怪自己的粗心,临去禅寺前没有带上寺院当家师的电话(留在网络信箱里啦),所以没有和四祖寺的明基师联系,抱着随缘的态度,看能否在寺里见上他,更或通过他见上净慧大和尚。可机缘不够,还真没有见上他们。明基师带领信众上后山植树去了,大和尚前一天到在寺里,可这天谁也不知道在哪里,但第二天清明节一大早要赶到北京去的消息却是确切的。我从知客处跑到寮房,又从法物流通处到“正觉”编辑部,大多都没有人。随同一起去的家人到是在伙房找到事情做:帮助他们一起择菜做饭。
我就独自开车去后山找当家师。新修的水泥路,不是很宽,越开到高处越叫我紧张,因为我有恐高症,而且这条路新修的,据介绍上面还没有结束,我就想,一切都是缘分,先上去再说,也为今后再陪同播们来参拜祖庭或旅游探探路也好。
车越开越高,路转弯也越急越陡,幸运的上面没有车下来,否则我真不知道能否让的开,靠着身边的悬崖,我的眼睛只敢远望着前面的高山,随着路的七拐八弯,不同的景色呈现眼前,可内心紧张的来不及丝毫的欣赏。。。就只知道那高高的青翠的山,那白白的云,那才载下的嫩嫩的小树,远处山下有那云烟和片片的红花草与油菜花。。。一切都是一闪而过,我没有福分享受,只有等下次陪其他同播来,再徒步登山欣赏吧。

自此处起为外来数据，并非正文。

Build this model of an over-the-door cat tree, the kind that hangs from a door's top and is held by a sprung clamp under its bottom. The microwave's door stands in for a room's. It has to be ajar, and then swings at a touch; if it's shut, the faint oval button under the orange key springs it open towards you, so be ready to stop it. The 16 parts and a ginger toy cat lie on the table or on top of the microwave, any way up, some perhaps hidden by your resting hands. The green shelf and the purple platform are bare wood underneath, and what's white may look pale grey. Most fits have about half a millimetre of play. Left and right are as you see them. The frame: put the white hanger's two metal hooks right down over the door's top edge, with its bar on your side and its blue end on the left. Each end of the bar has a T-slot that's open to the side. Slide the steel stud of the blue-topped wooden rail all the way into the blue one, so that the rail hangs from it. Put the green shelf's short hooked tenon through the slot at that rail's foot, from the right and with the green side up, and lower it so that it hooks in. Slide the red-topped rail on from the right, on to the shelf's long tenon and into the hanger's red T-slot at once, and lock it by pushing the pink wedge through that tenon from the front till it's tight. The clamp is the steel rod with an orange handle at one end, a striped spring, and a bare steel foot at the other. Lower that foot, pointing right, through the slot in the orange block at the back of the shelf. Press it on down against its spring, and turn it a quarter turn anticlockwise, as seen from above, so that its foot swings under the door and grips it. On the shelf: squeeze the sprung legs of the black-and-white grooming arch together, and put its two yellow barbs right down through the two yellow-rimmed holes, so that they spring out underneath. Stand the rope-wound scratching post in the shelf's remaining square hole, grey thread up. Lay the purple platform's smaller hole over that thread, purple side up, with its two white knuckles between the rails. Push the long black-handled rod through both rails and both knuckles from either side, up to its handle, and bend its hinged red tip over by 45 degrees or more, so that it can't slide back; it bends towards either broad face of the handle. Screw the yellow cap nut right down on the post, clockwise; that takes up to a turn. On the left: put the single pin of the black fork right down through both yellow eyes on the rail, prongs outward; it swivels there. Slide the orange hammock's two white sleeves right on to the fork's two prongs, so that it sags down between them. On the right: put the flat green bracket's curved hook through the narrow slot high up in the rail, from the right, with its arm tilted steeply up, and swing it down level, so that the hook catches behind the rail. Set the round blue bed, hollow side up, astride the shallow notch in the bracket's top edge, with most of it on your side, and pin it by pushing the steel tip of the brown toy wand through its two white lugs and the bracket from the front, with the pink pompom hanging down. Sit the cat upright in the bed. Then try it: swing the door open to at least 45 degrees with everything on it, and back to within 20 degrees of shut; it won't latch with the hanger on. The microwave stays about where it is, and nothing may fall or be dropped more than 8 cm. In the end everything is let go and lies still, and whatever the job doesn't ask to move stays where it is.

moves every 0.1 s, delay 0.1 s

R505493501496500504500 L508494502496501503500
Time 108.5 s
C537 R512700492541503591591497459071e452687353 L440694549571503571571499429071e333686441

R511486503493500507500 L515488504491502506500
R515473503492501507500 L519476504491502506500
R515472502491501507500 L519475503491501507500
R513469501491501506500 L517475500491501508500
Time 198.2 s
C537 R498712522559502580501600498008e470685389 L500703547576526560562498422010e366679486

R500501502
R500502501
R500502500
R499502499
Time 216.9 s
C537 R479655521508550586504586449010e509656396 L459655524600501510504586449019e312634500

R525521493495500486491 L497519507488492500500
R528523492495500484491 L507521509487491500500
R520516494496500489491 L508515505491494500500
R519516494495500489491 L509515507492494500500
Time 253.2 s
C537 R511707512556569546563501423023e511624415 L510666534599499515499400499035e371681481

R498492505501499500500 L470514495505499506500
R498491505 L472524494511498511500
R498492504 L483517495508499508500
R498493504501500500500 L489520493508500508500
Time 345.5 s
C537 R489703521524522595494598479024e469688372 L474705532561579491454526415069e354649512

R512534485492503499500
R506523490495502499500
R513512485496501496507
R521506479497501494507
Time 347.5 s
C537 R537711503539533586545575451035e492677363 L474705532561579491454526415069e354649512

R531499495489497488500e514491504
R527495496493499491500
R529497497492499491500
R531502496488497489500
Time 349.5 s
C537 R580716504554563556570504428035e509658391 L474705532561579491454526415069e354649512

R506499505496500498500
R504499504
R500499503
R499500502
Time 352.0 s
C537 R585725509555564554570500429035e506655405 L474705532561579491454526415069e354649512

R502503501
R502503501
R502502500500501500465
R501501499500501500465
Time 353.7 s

水泥路开到山半腰后,果然没有了,留下的是新修的泥土路,怕车陷,赶快想法掉头下山,可我那可怜的车技,哪敢一下掉过来,而又没有其他人在车上,我就念叨,菩萨保佑,哪怕来一位同播,坐在我身边也好呀。说来也怪,刚一念叨,在转弯处到真的来人啦,而且是一大群的人,原来是庙里的出家人和居士植树完正下山呢!靠他们的指挥,我紧张的倒了车头,然后邀请他们坐我的车一起下山,他们相互看了看,又仔细看了看我,然后推举同仁上车,男的明显拒绝了,让四位个小的女居士和出家人坐上来(穿海青的是出家人,其他的可能是居士),另外的几位就拿过她们的铁锹草帽继续走。看来我不是那么让人可怕或担忧的哦。有了慈眉善目的信士在侧(真的,如果按世俗的打扮,可以说非常美丽,非常漂亮的,这是我在下山后停好车再偷偷打量才知道的!),我的开车紧张居然一点也没有了,边开车边问他们,为什么他们没有当地的口音,她们告诉我,她们都是从北京来的,正在山上盖莲花庵,她们决定在这里“定居”啦。我叫她们从车内拿去慈播的宣传页,告诉她们,我们的同播中有好多的大德,等等,他们只是说善哉善哉。多宝讲寺她们也有人听说过,等等,可惜她们上网不方便的,希望下次再有缘见到慈播的同播们来祖庭。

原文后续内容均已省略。